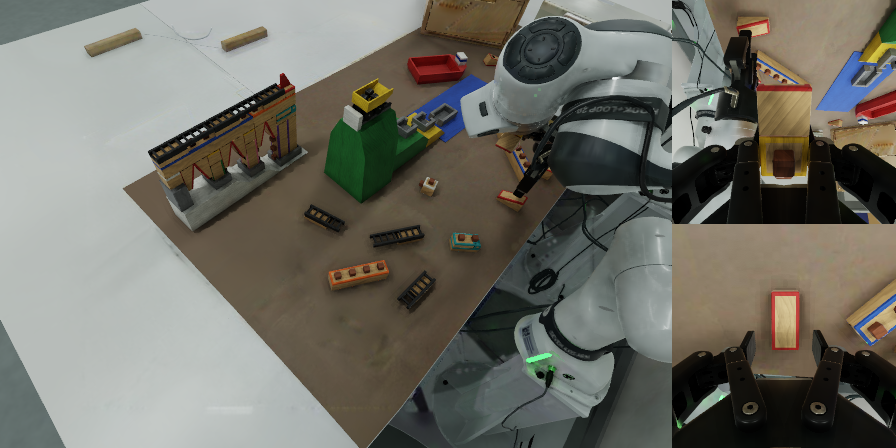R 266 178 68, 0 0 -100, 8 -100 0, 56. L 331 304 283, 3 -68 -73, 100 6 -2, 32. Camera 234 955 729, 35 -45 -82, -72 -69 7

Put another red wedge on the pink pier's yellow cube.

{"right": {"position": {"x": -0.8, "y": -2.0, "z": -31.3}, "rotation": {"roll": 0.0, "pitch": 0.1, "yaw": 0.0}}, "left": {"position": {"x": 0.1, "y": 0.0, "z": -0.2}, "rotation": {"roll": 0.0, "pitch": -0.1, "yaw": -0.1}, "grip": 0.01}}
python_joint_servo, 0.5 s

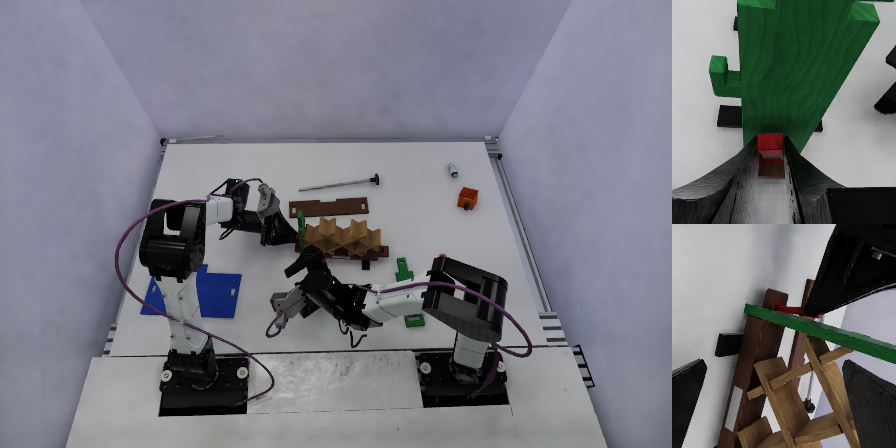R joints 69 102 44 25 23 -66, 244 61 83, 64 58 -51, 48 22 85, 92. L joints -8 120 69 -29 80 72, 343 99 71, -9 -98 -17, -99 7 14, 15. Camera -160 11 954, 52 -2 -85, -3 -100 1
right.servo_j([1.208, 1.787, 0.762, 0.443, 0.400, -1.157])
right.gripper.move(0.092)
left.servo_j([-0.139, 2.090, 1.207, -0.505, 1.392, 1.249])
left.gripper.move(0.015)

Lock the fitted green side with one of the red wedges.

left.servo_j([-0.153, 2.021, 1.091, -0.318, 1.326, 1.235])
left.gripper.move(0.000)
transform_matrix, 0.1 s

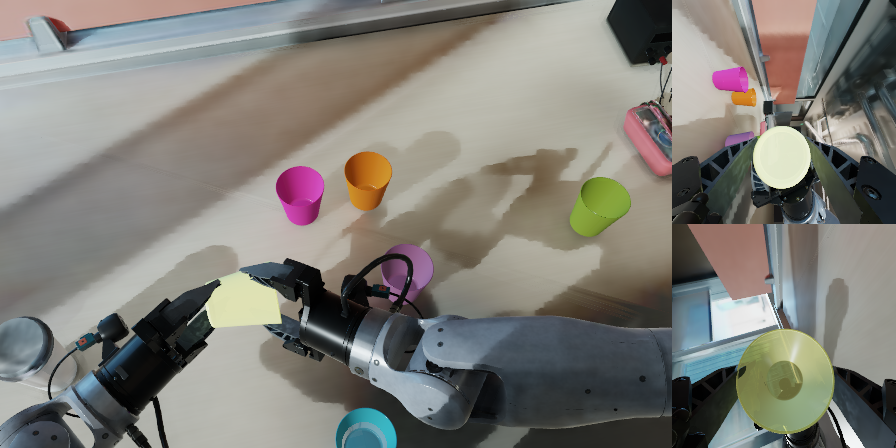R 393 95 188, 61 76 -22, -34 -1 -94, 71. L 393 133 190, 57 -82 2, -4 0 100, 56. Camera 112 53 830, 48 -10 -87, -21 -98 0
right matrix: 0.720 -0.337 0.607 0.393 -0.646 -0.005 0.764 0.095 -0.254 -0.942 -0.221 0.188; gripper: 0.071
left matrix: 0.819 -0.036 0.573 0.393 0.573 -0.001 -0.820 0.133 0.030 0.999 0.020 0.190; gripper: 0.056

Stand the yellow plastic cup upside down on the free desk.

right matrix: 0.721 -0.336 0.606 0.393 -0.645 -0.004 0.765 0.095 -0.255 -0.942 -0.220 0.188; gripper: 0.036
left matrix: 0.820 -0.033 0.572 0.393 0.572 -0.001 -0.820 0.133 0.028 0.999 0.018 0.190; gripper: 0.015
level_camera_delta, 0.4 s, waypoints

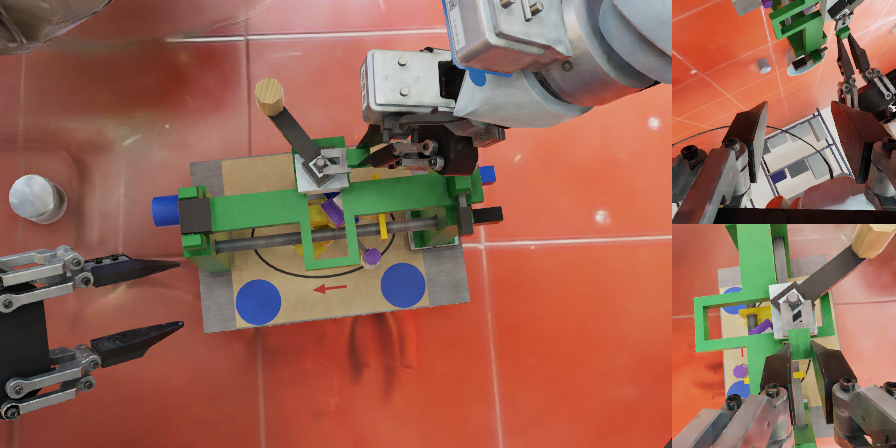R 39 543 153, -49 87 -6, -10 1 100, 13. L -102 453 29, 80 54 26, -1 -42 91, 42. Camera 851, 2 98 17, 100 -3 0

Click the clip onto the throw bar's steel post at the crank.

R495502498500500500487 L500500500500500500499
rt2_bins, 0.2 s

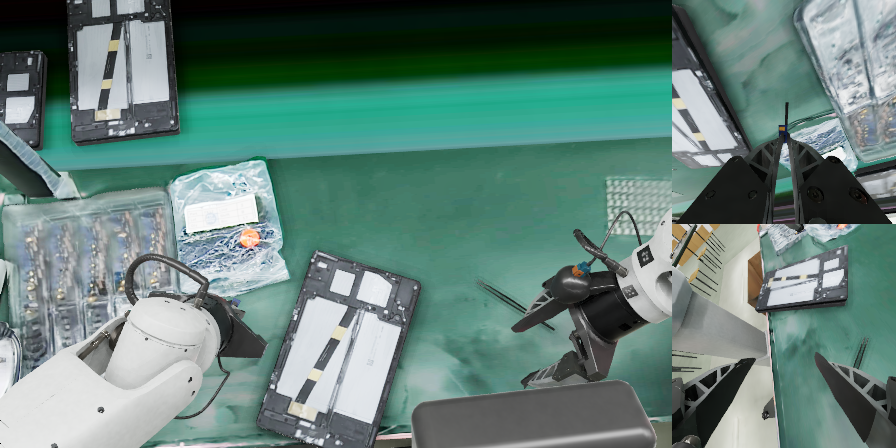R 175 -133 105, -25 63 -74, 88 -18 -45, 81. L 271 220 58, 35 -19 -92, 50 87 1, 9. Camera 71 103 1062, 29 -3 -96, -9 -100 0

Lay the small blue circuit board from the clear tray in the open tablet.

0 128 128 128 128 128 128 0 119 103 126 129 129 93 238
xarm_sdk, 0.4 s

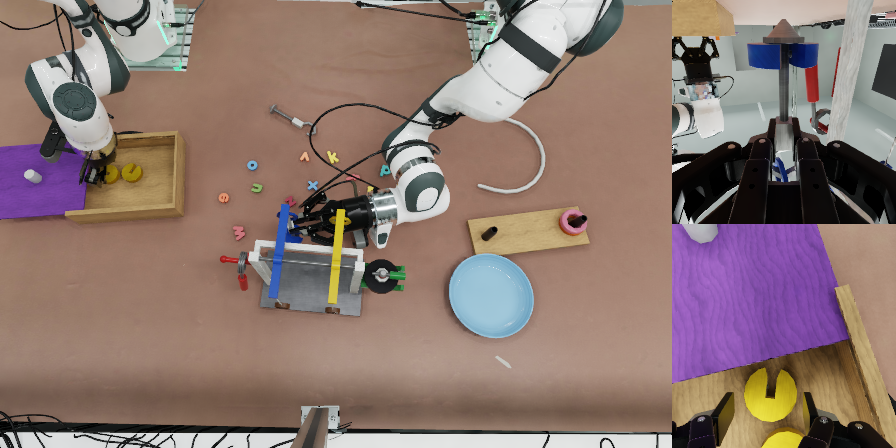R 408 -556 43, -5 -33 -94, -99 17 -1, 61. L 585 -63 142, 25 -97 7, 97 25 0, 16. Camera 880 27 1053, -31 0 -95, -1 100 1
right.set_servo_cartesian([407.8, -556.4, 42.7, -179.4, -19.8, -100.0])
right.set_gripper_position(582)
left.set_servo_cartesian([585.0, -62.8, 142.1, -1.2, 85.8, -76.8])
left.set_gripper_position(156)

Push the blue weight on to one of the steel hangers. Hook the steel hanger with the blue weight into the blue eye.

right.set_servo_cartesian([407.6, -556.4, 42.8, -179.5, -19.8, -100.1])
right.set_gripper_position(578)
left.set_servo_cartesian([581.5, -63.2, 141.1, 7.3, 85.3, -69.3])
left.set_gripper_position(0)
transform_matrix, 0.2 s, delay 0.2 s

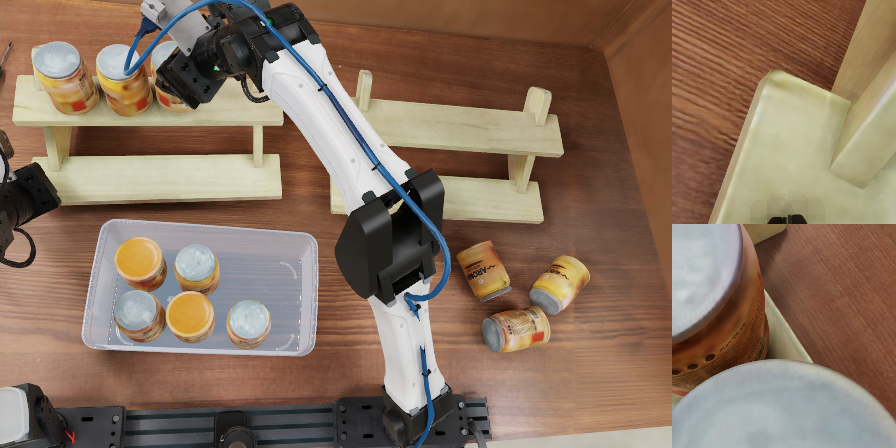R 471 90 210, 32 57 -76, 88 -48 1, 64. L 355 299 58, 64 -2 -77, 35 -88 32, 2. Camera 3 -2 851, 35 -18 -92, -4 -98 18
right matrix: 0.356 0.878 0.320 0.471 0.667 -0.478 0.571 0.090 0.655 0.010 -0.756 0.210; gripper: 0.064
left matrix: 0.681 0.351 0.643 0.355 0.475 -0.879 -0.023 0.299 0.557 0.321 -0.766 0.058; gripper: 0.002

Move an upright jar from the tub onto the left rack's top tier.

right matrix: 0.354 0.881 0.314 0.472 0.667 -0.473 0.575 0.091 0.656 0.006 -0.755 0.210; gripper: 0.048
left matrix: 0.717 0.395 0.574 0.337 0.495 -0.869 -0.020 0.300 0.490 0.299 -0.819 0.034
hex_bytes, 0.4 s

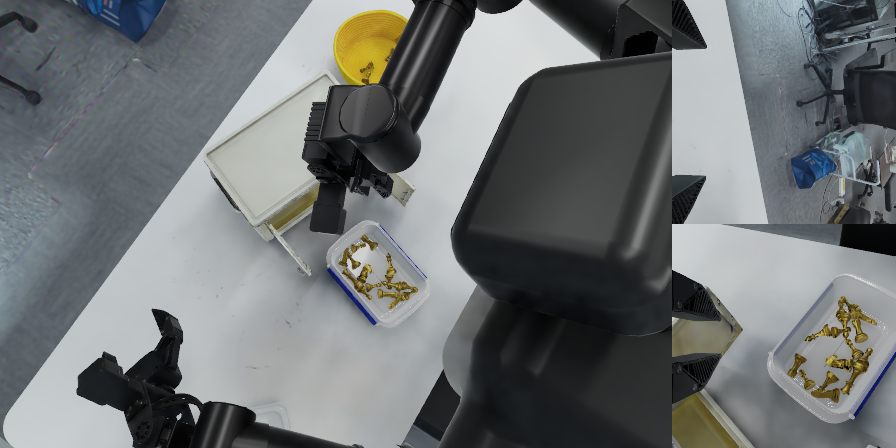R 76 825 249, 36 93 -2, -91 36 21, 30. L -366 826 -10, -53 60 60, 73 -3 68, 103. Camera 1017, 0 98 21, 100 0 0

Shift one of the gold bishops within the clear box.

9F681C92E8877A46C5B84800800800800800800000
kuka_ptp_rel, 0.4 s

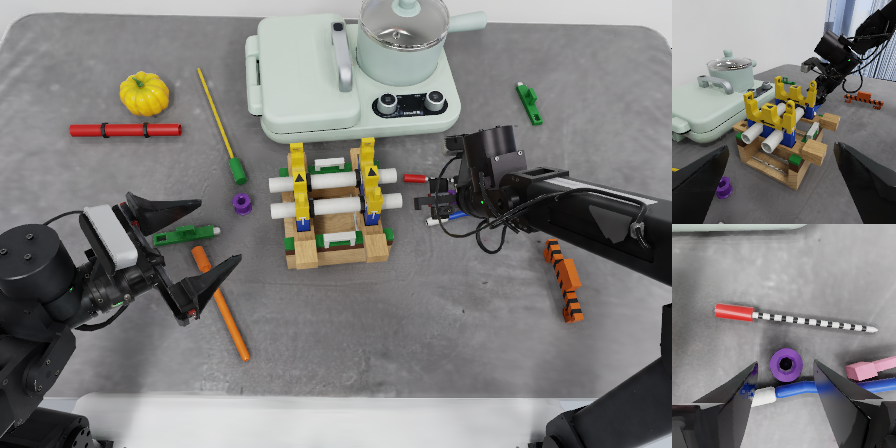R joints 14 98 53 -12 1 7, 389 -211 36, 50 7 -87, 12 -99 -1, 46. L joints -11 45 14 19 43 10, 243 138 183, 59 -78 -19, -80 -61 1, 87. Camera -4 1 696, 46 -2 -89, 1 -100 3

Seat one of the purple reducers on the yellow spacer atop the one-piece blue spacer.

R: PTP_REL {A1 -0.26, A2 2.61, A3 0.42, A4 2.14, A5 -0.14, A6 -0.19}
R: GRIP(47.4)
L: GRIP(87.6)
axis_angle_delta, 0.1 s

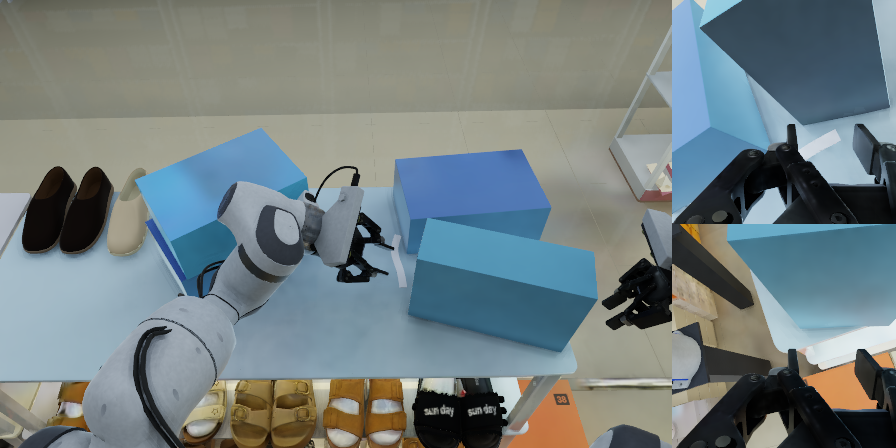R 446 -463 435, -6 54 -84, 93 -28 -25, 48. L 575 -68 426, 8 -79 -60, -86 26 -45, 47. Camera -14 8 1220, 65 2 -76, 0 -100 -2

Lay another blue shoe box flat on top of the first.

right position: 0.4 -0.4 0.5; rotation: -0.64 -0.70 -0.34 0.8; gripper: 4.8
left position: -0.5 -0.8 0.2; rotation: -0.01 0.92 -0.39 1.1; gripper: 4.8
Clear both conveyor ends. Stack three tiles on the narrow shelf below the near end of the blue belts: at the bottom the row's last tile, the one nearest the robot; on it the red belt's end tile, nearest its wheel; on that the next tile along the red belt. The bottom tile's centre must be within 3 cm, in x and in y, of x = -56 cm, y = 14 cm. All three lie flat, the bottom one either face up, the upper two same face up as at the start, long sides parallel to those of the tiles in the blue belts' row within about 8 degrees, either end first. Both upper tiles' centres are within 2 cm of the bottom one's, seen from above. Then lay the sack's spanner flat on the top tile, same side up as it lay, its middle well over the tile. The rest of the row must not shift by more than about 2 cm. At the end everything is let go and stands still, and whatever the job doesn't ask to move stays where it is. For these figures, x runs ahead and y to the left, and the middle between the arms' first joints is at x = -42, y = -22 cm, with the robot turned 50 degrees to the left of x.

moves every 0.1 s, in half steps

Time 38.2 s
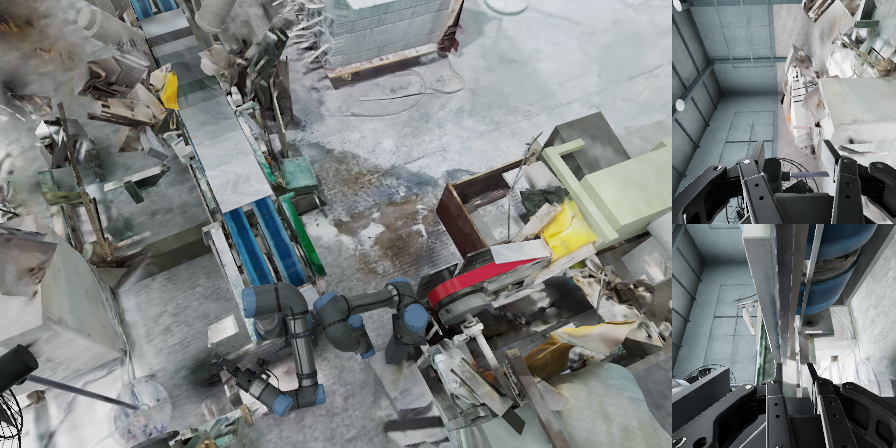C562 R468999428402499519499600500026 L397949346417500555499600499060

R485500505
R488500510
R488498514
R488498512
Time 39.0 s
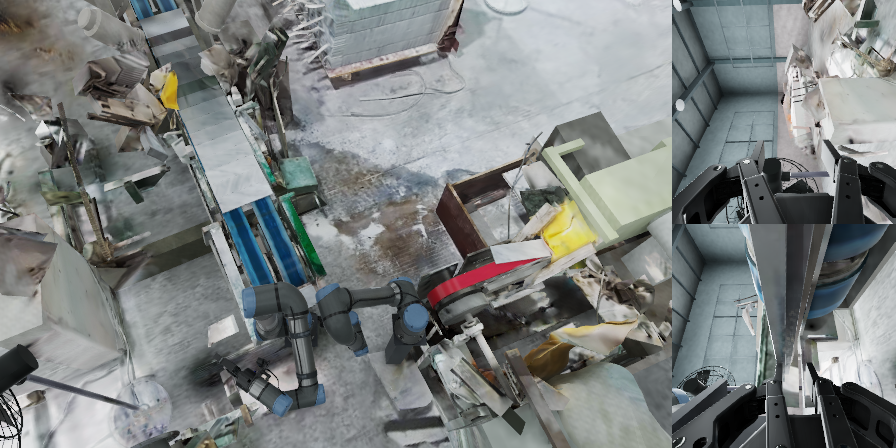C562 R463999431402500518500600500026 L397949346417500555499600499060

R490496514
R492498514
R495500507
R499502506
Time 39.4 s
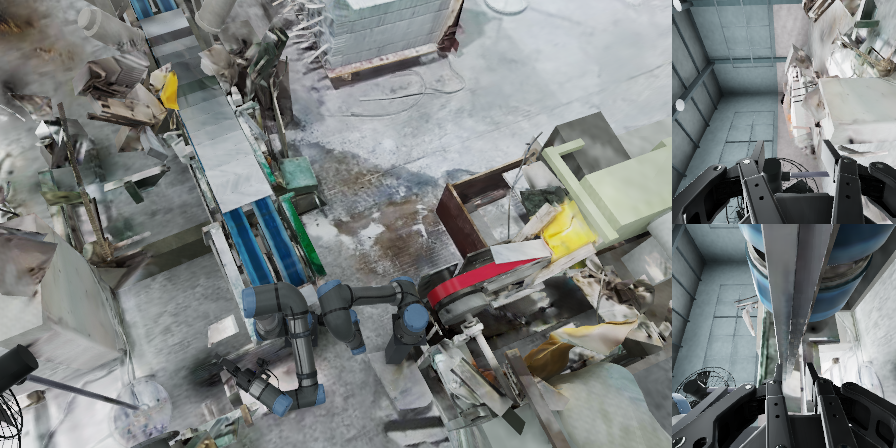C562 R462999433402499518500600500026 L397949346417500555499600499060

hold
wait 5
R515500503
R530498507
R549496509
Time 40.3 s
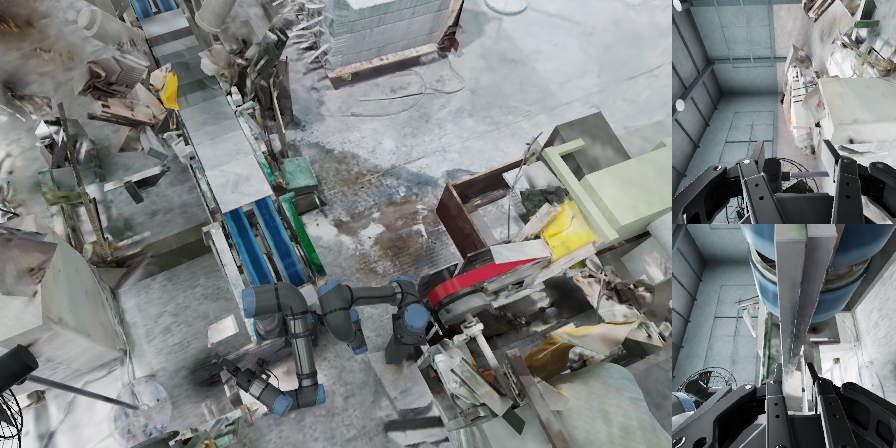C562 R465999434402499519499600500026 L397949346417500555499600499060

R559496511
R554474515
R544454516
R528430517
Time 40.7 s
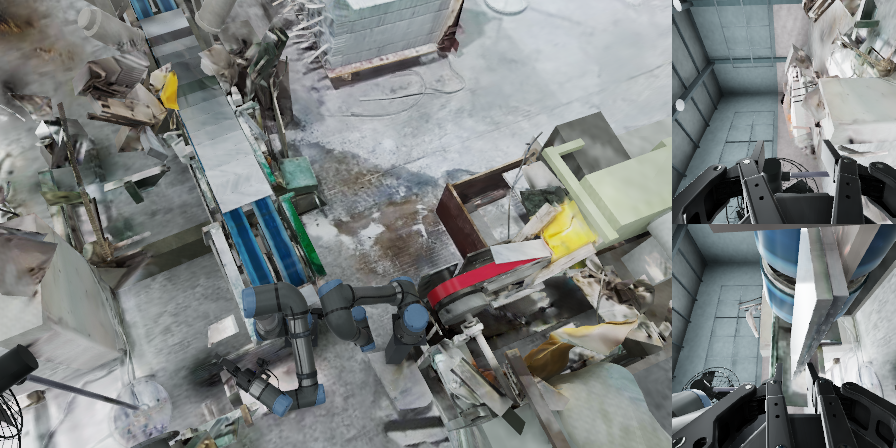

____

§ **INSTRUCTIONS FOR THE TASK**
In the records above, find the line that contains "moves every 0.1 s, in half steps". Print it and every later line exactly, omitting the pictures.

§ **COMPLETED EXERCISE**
moves every 0.1 s, in half steps

Time 38.2 s
C562 R468999428402499519499600500026 L397949346417500555499600499060

R485500505
R488500510
R488498514
R488498512
Time 39.0 s
C562 R463999431402500518500600500026 L397949346417500555499600499060

R490496514
R492498514
R495500507
R499502506
Time 39.4 s
C562 R462999433402499518500600500026 L397949346417500555499600499060

hold
wait 5
R515500503
R530498507
R549496509
Time 40.3 s
C562 R465999434402499519499600500026 L397949346417500555499600499060

R559496511
R554474515
R544454516
R528430517
Time 40.7 s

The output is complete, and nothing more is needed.